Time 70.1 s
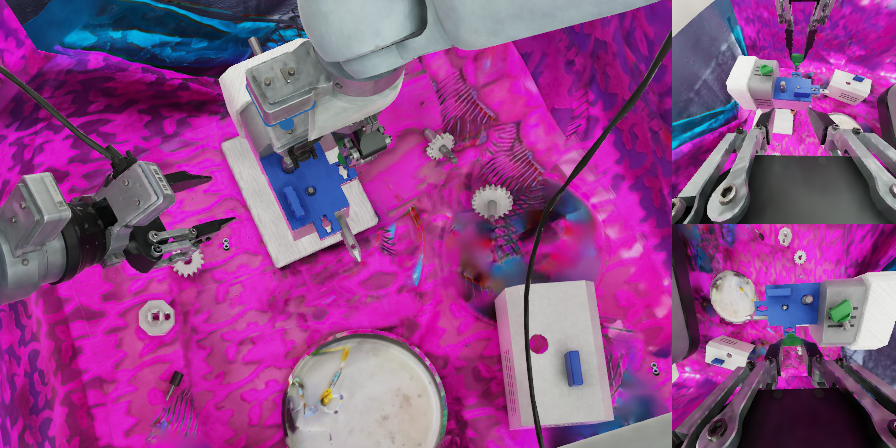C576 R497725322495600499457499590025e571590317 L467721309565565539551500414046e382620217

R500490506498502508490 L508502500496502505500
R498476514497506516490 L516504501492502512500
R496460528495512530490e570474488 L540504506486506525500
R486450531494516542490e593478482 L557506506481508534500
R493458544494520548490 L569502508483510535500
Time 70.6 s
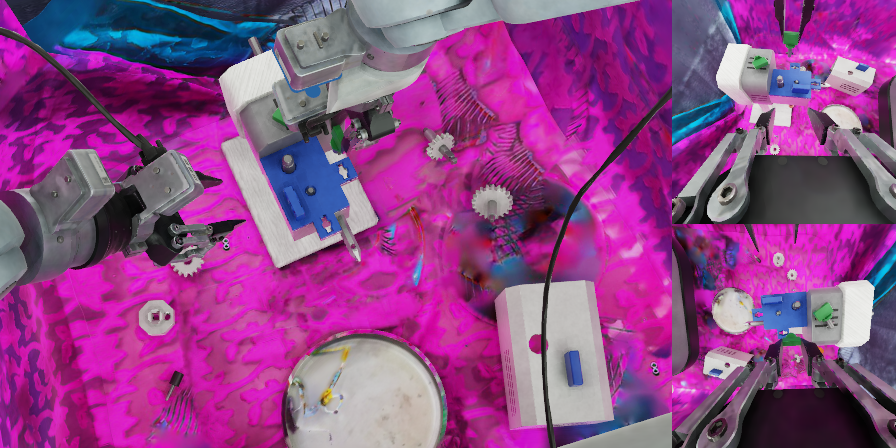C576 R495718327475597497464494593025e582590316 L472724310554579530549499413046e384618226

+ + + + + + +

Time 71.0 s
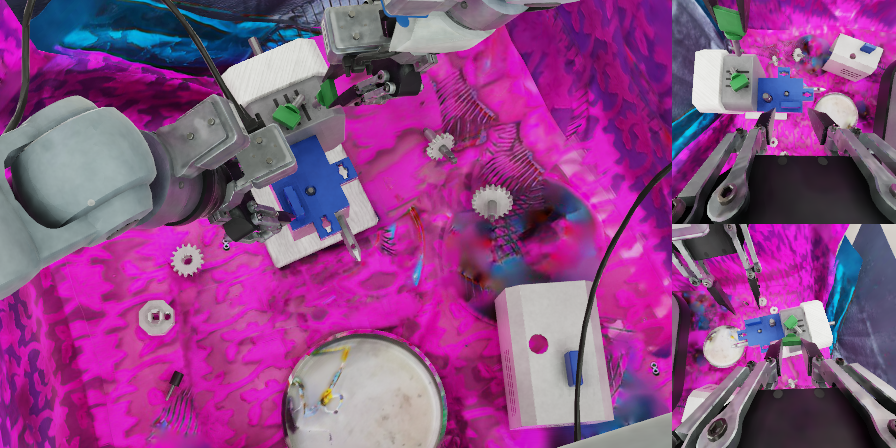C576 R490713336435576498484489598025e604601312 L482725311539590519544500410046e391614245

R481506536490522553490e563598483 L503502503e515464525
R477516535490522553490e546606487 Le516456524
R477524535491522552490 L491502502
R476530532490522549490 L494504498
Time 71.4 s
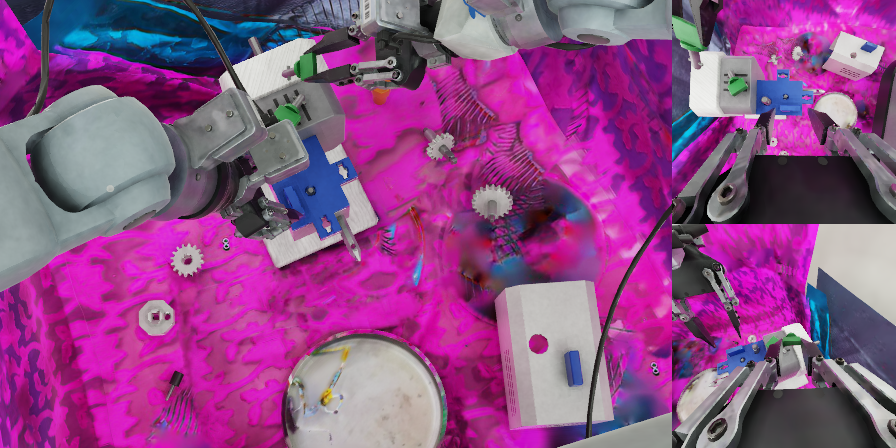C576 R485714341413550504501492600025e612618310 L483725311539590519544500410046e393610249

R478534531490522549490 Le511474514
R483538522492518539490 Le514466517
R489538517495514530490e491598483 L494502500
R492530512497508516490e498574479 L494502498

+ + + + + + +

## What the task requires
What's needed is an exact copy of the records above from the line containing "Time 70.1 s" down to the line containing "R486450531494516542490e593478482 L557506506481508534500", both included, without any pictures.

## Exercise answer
Time 70.1 s
C576 R497725322495600499457499590025e571590317 L467721309565565539551500414046e382620217

R500490506498502508490 L508502500496502505500
R498476514497506516490 L516504501492502512500
R496460528495512530490e570474488 L540504506486506525500
R486450531494516542490e593478482 L557506506481508534500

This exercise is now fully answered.